É uma peça chata em que ficam brincando de ser ou não ser teatro. Como se houvesse dúvida, como se - de fato e realmente - os atores em cena pudessem não estar em cena e, portanto, não estarem interpretando. Um flerte com essa ideia que anda por aí e que se convencionou chamar de não-interpretação.
A tal peça tem alguma inteligência que eu, infelizmente(ou seria felizmente?), não compreendo. É o teatro como sacada, como situação "atores-diante-do-público" levada ad infinitum. Eu não entendia porque riam. Quando ri, sorri e fui honesto. Quero dizer: o aparte (esse recurso ancestral e legítimo) é legal e tudo, mas, bem, há limites. Ainda mais um aparte que 'conversa' com a plateia - como se fosse natural e não artificio.
Olhando aquilo pensei em tudo que não quero e não me interessa. Teatro pra dentro, voltado pra uma ideia de inteligência de salão que faz com que os momentos engraçados sejam um desfrute para os que captaram a mensagem - ou melhor: a sacada.
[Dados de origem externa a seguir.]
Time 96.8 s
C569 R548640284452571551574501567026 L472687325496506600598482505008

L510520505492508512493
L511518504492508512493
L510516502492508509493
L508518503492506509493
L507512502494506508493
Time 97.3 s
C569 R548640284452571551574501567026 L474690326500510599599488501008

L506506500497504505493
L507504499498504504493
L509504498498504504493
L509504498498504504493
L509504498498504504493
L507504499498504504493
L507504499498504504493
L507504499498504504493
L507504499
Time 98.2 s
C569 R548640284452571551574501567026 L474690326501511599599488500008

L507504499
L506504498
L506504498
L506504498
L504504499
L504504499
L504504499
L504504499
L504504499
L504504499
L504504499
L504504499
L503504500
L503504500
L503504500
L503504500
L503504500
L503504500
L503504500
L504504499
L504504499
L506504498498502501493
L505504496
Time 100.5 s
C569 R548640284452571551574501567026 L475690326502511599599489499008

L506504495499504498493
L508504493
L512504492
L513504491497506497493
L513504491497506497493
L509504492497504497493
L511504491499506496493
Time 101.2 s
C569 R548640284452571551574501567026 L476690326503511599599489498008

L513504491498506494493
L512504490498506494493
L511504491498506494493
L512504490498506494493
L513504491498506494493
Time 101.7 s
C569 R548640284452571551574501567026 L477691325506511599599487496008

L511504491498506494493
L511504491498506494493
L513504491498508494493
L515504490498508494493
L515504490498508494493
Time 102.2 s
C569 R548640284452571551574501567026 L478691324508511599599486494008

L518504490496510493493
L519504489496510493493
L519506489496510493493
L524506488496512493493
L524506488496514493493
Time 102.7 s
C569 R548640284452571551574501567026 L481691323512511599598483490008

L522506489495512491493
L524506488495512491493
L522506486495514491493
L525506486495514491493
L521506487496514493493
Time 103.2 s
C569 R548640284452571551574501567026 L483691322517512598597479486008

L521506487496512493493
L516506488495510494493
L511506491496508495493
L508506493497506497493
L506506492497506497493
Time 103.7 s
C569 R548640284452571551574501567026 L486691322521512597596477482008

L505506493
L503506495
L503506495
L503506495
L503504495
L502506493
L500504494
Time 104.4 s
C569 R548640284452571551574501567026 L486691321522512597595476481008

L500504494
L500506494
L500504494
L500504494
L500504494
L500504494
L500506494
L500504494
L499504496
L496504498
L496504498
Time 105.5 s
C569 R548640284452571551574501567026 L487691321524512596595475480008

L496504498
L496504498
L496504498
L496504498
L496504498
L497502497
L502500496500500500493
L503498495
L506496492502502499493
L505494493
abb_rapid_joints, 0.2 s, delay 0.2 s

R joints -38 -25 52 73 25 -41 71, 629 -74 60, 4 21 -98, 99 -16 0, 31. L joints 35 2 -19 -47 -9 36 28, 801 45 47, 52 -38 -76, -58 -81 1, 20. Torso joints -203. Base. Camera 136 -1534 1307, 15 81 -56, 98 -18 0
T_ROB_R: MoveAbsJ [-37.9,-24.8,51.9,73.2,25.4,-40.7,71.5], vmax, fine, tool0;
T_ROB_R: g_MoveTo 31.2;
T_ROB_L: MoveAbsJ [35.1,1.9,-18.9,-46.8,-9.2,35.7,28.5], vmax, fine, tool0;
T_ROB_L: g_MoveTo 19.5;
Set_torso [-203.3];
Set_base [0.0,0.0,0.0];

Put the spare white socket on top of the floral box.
É o teatro blasé e cheio de referências pós-dramáticas - esse termo/conceito que está aí e que explica o melhor e o pior do teatro contemporâneo.
Na peça chata havia champanhe e taças e belezas e tudo, tudo mesmo, era lindo. Os atores, a luz indireta, os movimentos de corpo que significavam alguma coisa que eu nunca entenderei... um mistério.
E o texto brincava uma única brincadeira: o ator dizendo sobre o personagem que ele representa: "- então ele resolve sair" (o ator que é o ele, o personagem, o performer consciente do aqui agora, etc ad infinitum) "e ele fala pra ela: te adoro". E então esse ator faz agora o 'ele' com mais 'verdade' e diz: "te adoro." E a cena continua. E muda para atriz: "- e ela sorriu", e a atriz sorri, "e disse: eu não te adoro", e a atriz, cheia de sacada diz: "eu não te adoro."
90 min. E não gosto de sair no meio Deus sabe porquê. Deve ter a ver com meu catolicismo e o lance da culpa...
Seja como for, estive lá, me aborreci e nem doeu. Ver teatro chato e afetado assim me dá uma puta vontade de montar a banca do meu teatrinho - que pode não contemplar a inteligência cheia de sacadas, mas que não te aluga e vai pra fora.
Não alugar, em se tratando de obras de arte, é, pra mim, um puta dum mérito.

*
Tem uma frase de uma música do R. Seixas que gosto muito e que, as vezes, me parece o próprio sentido da vida: "Só vou curtir meu roquezinho antigo/que não tem perigo de assustar ninguém".